IVR was performed concurrently as DEX-I in this study, which simplified the treatment process and reduced the treatment burden on patients. Patients in this study were admitted to the operating room less frequently when compared to alternate or sequential treatments. The mean number of co-injections during the follow-up period was 2.52 ± 0.58 in the naïve patients' group and 2.33 ± 0.55 in the refractory patients' group, which is lower than previously reported [39]. Retreatment occurred around every 4 months in either group, which is much longer than monthly injection. Approximately 42% of patients, according to previous reports, expect to reduce the number of injections while maintaining efficacy [40]. The reduction in the number of injections in this study, compared to the refractory patients' group, not only reduced the incidence of injection-related complications such as vitreous hemorrhage and retinal detachment objectively but also reduced the financial burden on patients in the context of the Covid-19 pneumonia epidemic.

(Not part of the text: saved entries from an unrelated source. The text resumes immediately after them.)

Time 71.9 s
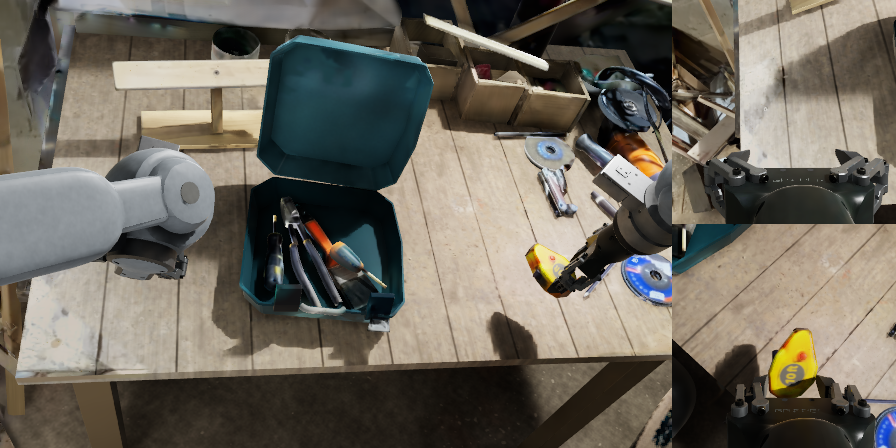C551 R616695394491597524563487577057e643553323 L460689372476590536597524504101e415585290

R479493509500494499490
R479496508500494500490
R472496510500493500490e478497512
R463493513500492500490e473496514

The most common side effects of DEX-I treatment were increased IOP and cataract risk [16]. This study also demonstrated that the initial combination treatment was safe, with cataract and high IOP side effects roughly comparable to previously reported results [22]. In this study, IOP elevation was generally moderate, and no patients required surgery to control IOP. The small sample size is the study's main limitation, and longer follow-up clinical studies with larger sample sizes are expected in the future.